Chameides notes that the spread of rice paddies and of cattle raising would be expected to raise methane levels. Even the termite contribution may reflect human activity, for termite colonies multiply where forests have been cleared in the tropics.
Methane is active chemically in the air. It changes concentrations of other chemicals such as ozone or carbon monoxide, which also are heat-trappers. Thus a rise in methane level has complex implications.
As Chameides notes, if human activity is behind the rise, methane levels are likely to go on increasing. Thus meteorologists have a new problem - how to take account of the activities of cows, termites, and rice growers in trying to find out where the climate is headed. Return of an endangered species
At the turn of the century hunters had brought the northern elephant seal to the brink of extinction. Charles F. Cooper and Brent S. Stewart of San Diego State University note that in 1911 there were only six known births throughout the seal's Mexican and US range. Last year, they report, almost 25,000 seal pups were born.
As the two biologists point out in Science, a population disaster was turned into population boom once hunting pressure was removed and the seals protected.
Looking at California alone, they find that the elephant seal population has been doubling every five years for more than two decades. Some 11,900 pups were born along California shores last year. This is causing something of a population crush. Cooper and Stewart suggest that natural control mechanisms will come into play to limit further growth. These mechanisms could include such factors as an increase in the proportion of nonbreeding females or greater pup mortality under conditions of crowding.
The challenge to scientists now is to define the optimal seal population. Meanwhile, the recovery of the elephant seal is a monument to the effectiveness of the protection afforded shore-breeding marine mammals in Mexico and the United States over the past half century. Primordial life style
Certain bacteria prefer temperatures above water's boiling point and feed on sulfur, hydrogen, and carbon monoxide. They may be carrying on our planet's primeval life style, according to a West German research team.
Bacteria that love heat, shun air, and thrive on what others might find poisonous are well known.

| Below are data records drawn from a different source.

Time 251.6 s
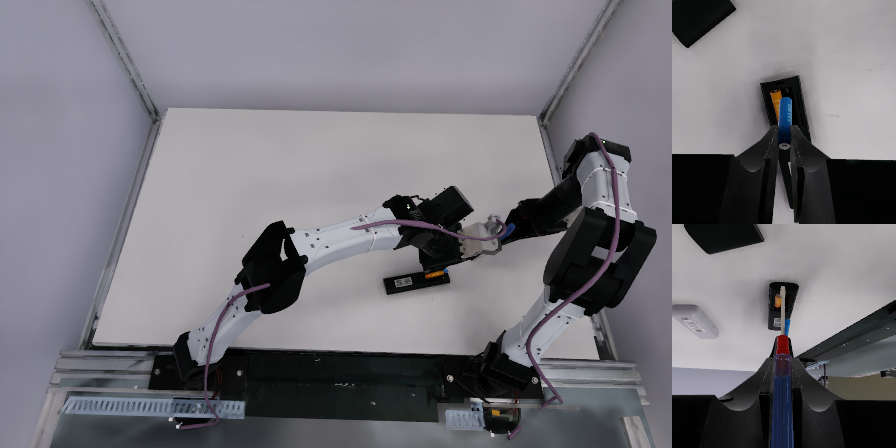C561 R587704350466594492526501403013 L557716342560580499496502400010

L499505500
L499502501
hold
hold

However, F. Fischer and K.O. Stetter of the University of Regensburg and G. Schreiber and W. Zillig of the Max Planck Institute for Biochemistry explain in Nature that the bacteria they are studying carry such tastes to an extreme.
These are part of a group called archaebacteria, which are considered to represent one of Earth's original life forms. The scientists note that the environments they like ''are hot, rich in sulfur, and usually strongly gassed by superheated steam known to contain (carbon dioxide, hydrogen) and possibly carbon monoxide.'' They add, ''Such conditions may well have existed early in Earth's history.'' Hyperactive sun
The current sunspot cycle should be well into its decline. But the sun is refusing to quiet down.

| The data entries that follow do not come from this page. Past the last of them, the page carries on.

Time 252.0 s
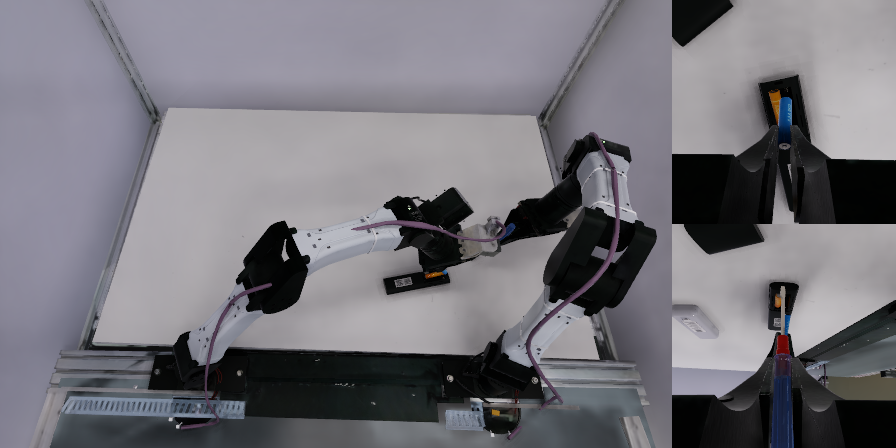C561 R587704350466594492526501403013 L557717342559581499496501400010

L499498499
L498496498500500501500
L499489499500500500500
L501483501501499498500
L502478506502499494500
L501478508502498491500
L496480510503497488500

John Katsufrakis, who heads a Stanford University Antarctic project, says 1982 was an unexpectedly active year. The project studies Earth's far outer atmosphere by sending radio signals between Antarctica and a station in Quebec. Solar activity disrupts the transmissions and is a nuisance for Katsufrakis.
The sunspot cycle follows a roughly 11-year pattern between active and quiet periods. The last peak was in 1979 so that, by now, the sun should be quieting down. Instead, Katsufrakis notes, the usual pattern is not being followed. The sun was unusually quiet in 1980 and extraordinarily active last year, ''averaging one event a week,'' he says.
This should provide solar scientists with a unique research opportunity. But it also frustrates the work of others, such as Katsufrakis, who need solar quiet for their studies.